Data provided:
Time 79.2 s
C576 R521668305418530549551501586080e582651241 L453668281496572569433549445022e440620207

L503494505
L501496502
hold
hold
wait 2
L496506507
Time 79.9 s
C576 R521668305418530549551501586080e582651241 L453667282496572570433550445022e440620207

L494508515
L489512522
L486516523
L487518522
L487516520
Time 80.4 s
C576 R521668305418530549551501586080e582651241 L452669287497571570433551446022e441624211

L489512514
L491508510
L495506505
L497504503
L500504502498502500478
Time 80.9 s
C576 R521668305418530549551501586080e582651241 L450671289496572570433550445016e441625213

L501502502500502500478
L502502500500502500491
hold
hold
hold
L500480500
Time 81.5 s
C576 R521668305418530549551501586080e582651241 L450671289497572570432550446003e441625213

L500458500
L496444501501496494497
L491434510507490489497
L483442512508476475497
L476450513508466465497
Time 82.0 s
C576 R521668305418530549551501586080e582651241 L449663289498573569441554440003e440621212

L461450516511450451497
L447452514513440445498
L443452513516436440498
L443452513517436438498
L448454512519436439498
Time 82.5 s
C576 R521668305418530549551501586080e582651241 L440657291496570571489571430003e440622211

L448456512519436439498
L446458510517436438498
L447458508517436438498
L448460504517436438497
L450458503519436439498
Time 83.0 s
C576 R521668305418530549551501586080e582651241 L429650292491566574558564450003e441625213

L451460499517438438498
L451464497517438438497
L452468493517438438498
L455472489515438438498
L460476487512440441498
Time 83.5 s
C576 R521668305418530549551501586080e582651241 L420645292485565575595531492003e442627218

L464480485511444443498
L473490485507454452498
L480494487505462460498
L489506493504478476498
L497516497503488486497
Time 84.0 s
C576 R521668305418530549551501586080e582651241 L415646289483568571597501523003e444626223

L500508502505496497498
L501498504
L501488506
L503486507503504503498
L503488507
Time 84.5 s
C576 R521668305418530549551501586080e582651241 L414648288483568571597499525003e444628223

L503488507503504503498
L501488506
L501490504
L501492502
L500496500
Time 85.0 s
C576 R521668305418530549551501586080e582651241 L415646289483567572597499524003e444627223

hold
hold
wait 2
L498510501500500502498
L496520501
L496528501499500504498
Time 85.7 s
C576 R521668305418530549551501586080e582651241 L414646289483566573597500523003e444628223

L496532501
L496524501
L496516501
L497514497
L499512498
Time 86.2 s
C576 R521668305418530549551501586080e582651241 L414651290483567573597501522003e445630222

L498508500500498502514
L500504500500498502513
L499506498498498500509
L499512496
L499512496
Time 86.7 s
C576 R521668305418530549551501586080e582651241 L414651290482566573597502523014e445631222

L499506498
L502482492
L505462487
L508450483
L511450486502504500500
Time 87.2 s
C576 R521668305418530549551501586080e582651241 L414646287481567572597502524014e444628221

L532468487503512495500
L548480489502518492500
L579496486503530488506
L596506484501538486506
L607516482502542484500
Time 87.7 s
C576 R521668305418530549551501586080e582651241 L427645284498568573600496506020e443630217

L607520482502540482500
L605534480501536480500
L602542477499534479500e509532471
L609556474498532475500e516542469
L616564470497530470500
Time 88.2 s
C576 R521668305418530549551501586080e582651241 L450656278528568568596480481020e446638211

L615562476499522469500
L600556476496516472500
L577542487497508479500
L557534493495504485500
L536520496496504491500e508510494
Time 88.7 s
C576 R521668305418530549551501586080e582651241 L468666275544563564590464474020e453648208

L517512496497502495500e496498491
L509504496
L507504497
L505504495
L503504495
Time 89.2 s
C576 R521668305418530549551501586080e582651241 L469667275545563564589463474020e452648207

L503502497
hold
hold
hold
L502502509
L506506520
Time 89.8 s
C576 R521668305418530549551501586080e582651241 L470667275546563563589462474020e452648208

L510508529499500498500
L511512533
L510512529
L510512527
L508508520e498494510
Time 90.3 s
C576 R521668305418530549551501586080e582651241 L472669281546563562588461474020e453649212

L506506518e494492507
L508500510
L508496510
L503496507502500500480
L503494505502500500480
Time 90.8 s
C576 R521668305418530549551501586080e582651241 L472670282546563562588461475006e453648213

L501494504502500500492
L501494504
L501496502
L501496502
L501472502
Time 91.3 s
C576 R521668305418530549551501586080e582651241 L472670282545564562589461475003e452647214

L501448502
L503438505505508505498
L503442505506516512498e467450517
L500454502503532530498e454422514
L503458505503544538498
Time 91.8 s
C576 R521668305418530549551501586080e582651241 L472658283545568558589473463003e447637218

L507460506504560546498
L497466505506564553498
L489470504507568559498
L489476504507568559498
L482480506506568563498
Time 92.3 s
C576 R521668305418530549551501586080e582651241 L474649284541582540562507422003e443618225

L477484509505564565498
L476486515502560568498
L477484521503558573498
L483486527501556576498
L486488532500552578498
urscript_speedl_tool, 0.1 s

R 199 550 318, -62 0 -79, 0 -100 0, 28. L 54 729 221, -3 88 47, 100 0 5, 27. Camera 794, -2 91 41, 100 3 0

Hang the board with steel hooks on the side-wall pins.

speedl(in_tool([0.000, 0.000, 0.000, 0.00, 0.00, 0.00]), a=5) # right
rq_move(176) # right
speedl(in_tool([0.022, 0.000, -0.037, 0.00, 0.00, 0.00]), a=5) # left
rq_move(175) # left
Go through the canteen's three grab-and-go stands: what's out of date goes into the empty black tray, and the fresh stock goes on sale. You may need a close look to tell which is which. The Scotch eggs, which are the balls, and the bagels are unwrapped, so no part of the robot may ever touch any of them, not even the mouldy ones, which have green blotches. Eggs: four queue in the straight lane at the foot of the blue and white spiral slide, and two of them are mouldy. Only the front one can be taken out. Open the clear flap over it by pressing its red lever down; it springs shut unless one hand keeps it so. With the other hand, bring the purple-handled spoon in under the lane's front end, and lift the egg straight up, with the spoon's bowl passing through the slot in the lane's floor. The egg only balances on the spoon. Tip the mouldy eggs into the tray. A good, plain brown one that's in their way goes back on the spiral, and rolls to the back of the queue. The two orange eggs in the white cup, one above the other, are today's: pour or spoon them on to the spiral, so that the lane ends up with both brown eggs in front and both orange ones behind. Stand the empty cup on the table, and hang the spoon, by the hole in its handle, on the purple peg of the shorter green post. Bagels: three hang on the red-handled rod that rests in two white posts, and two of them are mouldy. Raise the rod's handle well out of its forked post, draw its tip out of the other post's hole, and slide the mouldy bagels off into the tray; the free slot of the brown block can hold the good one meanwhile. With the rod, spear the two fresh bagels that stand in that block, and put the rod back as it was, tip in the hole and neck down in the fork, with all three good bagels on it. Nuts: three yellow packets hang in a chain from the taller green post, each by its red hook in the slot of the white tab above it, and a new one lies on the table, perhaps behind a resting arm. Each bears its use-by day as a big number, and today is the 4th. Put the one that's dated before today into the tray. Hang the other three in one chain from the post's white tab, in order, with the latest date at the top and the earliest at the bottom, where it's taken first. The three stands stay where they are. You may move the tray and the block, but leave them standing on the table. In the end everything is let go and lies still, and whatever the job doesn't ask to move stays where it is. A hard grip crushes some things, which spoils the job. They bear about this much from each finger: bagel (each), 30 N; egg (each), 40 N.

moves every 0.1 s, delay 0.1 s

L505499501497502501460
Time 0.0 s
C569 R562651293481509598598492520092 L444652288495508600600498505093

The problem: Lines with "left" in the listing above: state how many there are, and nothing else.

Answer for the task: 2